I worried, maybe because that’s what moms do. I forgot how my love for her sister intensified with time, a cumulative effect. Instead I looked back on three years and saw all the moments condensed together into one sensation in my heart.
So, the second time around, I expected to feel it all at once. The depth, the overwhelm, the obsession. When I was greeted instead with a familiar warmth, I thought maybe I was missing out on something earth shaking.
I asked everyone with more than one kid whether the bonding was different the second time, whether it was easier to bond with their first. I felt guilty asking. I worried people would think I was suffering from postpartum depression and hadn’t bonded at all, even though, of course, there should be no shame in those struggles. But I didn’t want there to be any confusion. I loved her already, it just didn’t feel the same as I thought it should.
I came up with all kinds of hypotheses. Maybe it was the medicated birth. Perhaps it was my fault for jumping back into work so quickly or not asking for more help so I could lie in bed and stare at her. Or maybe it was just the distractions of trying to take care of so much more with two children.
What I didn’t consider was time. I’d forgotten how I’d spent every afternoon nursing her sister in bed in an effort to bond more. Or how after months of colic, I’d pulled her sister to my chest and wept because some unknown layer of myself had been cracked open and suddenly her screaming was a call to hold her even closer instead of drive me away.
All I’d initially remembered of our bonding the first time was the intensity of those first hours of motherhood, as I’d transformed through the rawness of it all. I expected to sit in our hospital suite and feel it all again in that same life changing way. However, I’d already become a mother this time. My entire being wasn’t altered as it had been with her sister. I mistook this for a difference in bonding, when really it was just a difference in myself. That particular magic only happens once.
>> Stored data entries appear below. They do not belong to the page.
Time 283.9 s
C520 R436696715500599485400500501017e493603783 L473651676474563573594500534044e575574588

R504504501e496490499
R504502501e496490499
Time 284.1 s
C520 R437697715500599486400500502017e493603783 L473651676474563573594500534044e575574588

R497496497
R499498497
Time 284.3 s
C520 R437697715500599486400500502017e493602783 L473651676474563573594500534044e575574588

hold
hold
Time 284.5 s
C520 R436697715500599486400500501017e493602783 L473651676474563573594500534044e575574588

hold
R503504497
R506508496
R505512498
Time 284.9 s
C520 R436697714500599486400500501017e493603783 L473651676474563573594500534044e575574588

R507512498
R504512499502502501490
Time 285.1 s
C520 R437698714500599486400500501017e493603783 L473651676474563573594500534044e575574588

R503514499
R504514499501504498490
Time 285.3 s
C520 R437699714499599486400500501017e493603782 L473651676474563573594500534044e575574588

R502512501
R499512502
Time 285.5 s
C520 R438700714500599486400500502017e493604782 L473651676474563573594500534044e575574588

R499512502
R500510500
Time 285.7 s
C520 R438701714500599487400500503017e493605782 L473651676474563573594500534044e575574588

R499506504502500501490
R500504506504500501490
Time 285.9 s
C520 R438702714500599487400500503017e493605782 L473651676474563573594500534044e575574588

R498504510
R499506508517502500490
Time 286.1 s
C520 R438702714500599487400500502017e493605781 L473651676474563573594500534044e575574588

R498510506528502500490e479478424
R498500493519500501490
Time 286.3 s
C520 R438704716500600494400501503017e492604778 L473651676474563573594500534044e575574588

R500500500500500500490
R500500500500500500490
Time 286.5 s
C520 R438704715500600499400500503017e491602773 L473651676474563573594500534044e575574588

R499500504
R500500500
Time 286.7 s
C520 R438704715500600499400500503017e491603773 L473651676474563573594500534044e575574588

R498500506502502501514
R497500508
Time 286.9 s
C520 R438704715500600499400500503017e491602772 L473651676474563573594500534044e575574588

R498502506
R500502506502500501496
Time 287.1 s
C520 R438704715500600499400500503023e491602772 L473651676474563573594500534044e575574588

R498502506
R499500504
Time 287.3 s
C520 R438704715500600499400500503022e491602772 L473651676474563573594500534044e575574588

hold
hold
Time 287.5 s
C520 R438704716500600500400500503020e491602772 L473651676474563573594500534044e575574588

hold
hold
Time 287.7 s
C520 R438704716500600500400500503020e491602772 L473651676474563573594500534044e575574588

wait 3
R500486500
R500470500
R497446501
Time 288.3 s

Four months in and I finally feel as connected to M as I’d hoped I would in those first moments. I can’t get enough of her wiggles and giggles. She is already quite the talker and wants so badly to run around and play with her sister. I’ve gotten better at sitting still and being with her. The adrenaline has worn off and I’ve relaxed, for the most part, into being a mom of two. Sometimes I’m caught off guard by the enormity of getting to love another baby. Moments of happy disbelief as I realize I get to do it all again. An incredible opportunity. Another daughter to love with all my heart.